Schistosomiasis in China: acute infections during 2005-2008.
- Author:
Shi-zhu LI
1
;
Acosta LUZ
;
Xian-hong WANG
;
Li-li XU
;
Qiang WANG
;
Ying-jun QIAN
;
Xiao-hua WU
;
Jia-gang GUO
;
Gang XIA
;
Li-ying WANG
;
Xiao-nong ZHOU
Author Information
- Publication Type:Journal Article
- MeSH: Acute Disease; epidemiology; Animals; China; epidemiology; Humans; Retrospective Studies; Schistosoma japonicum; pathogenicity; Schistosomiasis; epidemiology
- From: Chinese Medical Journal 2009;122(9):1009-1014
- CountryChina
- Language:English
-
Abstract:
BACKGROUNDSignificant progress has taken place over the past 50 years in the control of schistosomiasis japonica in China.
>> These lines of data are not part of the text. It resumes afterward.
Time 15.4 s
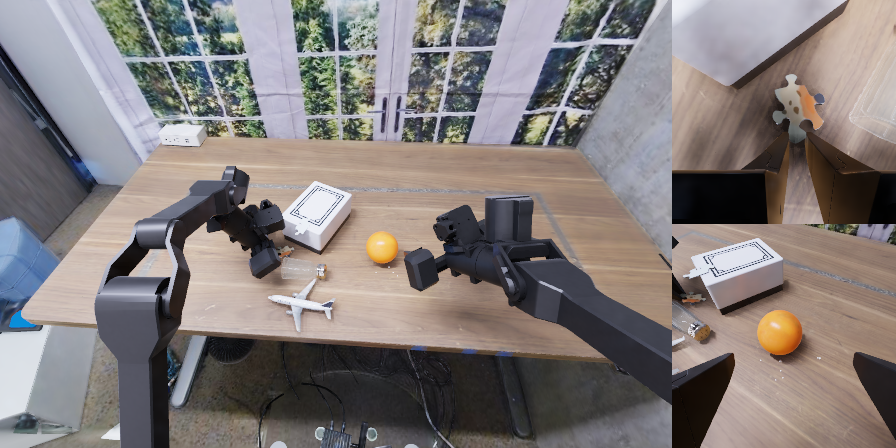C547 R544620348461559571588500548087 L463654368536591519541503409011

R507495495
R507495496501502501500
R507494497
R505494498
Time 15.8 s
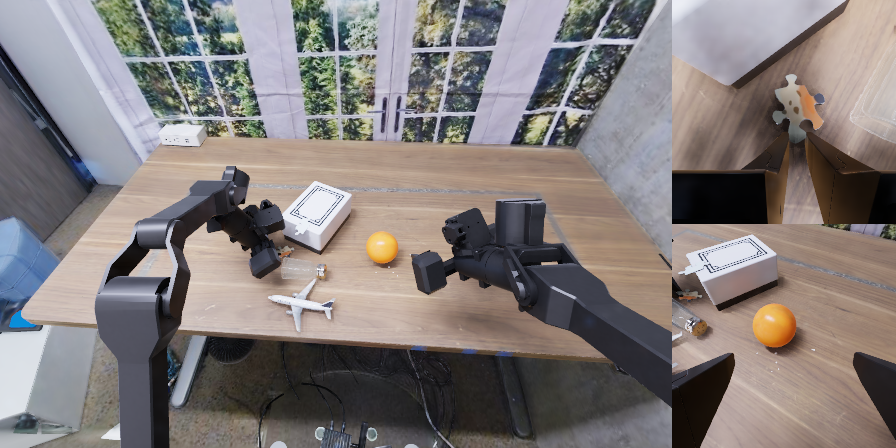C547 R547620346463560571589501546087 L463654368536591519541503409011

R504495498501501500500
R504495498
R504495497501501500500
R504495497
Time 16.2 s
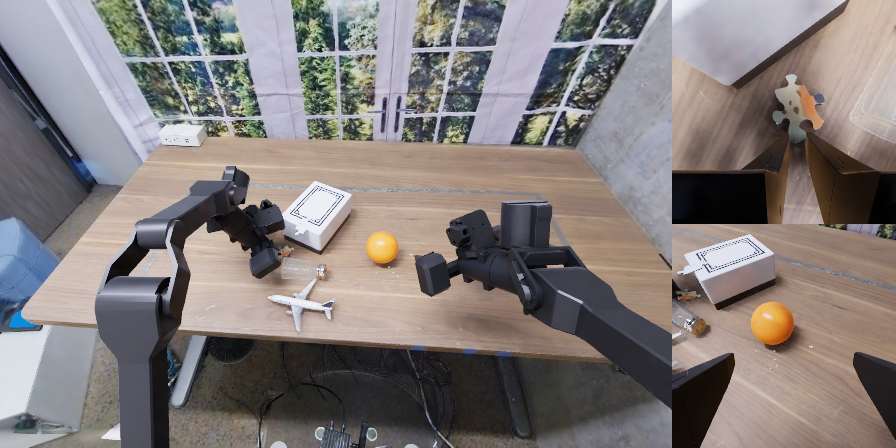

However, the available data suggested that schistosomiasis has re-emerged shortly after the World Bank Loan Project which was conducted from 1992 to 2001. The national control program with a revised strategy to control schistosomiasis by using integrated measures has been implemented since 2005. In this study, we aimed to evaluate the effect of the national program on schistosomiasis control from 2005 to 2008.
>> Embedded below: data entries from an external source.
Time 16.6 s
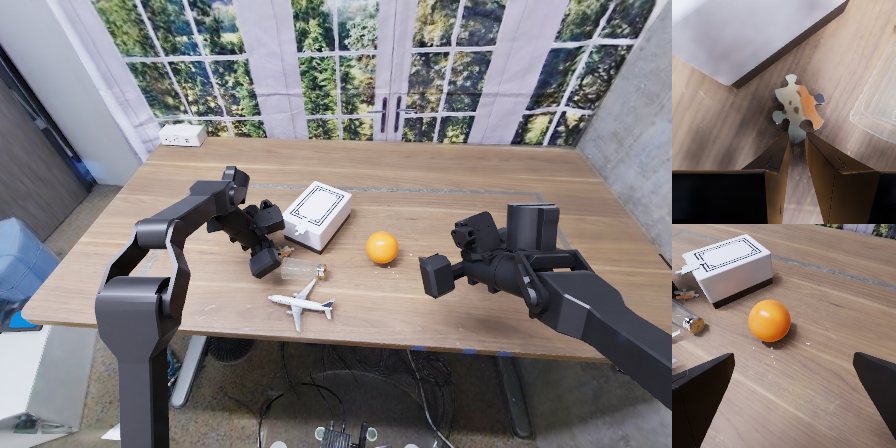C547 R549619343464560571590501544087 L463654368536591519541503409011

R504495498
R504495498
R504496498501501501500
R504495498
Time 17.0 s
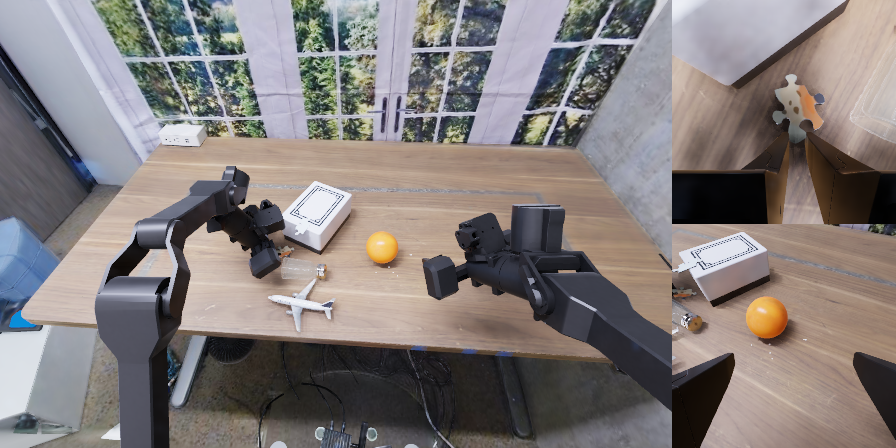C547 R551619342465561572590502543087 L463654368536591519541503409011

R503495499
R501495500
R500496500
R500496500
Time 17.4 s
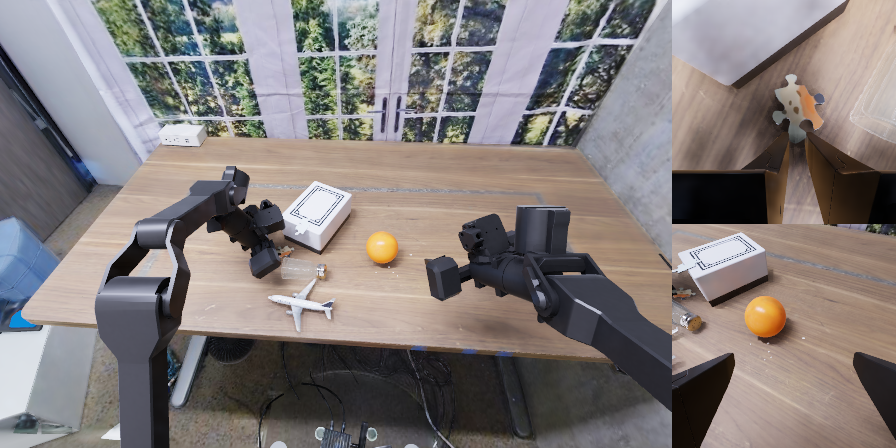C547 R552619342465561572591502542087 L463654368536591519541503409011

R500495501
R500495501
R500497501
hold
METHODSA retrospective study was carried out to analyze the epidemic patterns of acute infections with Schistosoma japonicum (S. japonicum), based on the number of acute cases annually collected from the web-based national communicable diseases reporting system from 2005 to 2008.
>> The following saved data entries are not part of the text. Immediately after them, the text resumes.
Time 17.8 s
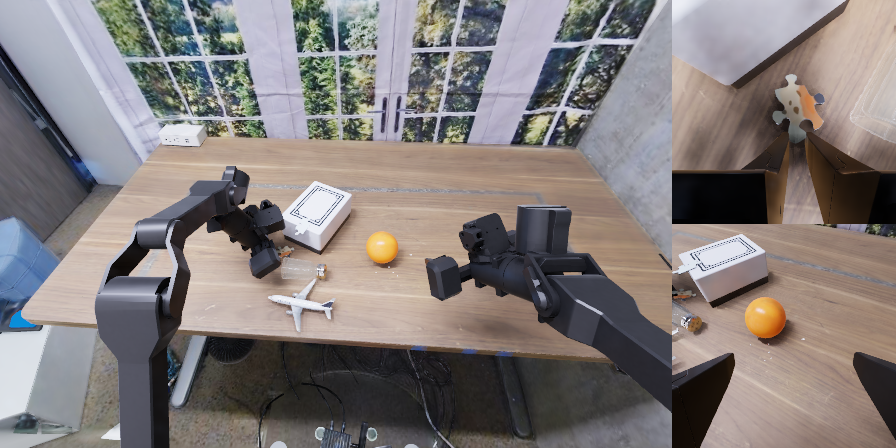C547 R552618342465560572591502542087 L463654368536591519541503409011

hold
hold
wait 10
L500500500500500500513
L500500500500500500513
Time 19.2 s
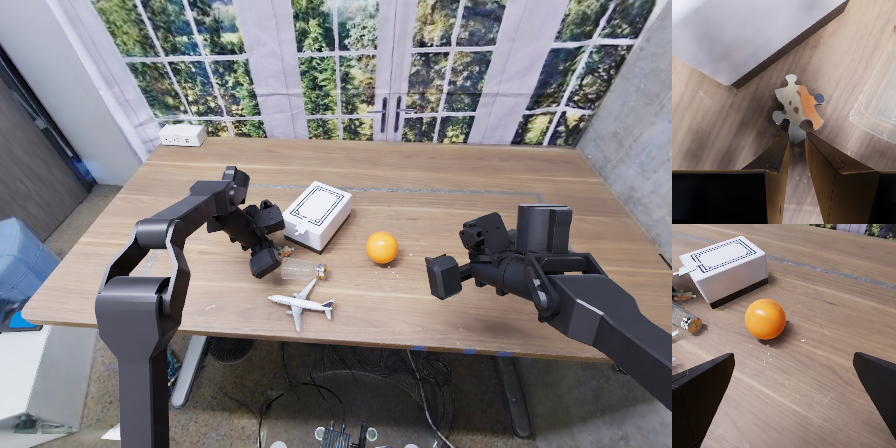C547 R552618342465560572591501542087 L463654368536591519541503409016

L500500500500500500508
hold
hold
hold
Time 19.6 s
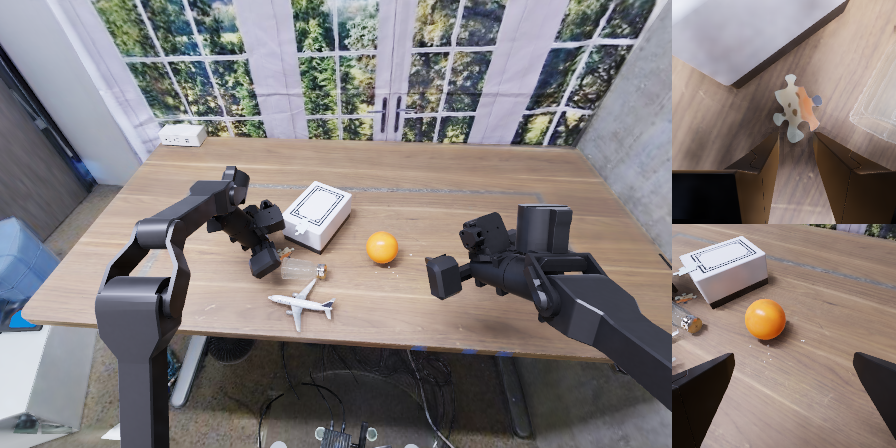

RESULTSA total of 564, 207, 83 and 57 acute cases infected with S. japonicum were reported nationwide in 2005, 2006, 2007 and 2008, respectively, with an average annual reduction rate of 46.35% during last four years. Six outbreaks of acute infection with S. japonicum were reported in 2005 but none in the period of 2006 to 2008. All acute cases that were reported mainly came from the lake regions and became infected during the higher risk periods from the 27th to 43rd weeks of the year. Most of these cases are students (44.87%), farmers (31.51%) and fishermen (7.79%) who got the infection by water contact mainly through swimming (41.49%) and production activities (40.25%). With time, the proportion of imported cases among all acute cases increased due to more frequent movement of people that has occurred with a more mobile population.
CONCLUSIONSThe national control program on schistosomiasis aliened with the revised control strategy has been effectively brought into effect. However, there is still a significant risk of infection among students, farmers and fishermen living in the lake regions. Therefore, it is important to strengthen control measures among risk populations in the high risk areas of transmission, or the lake regions.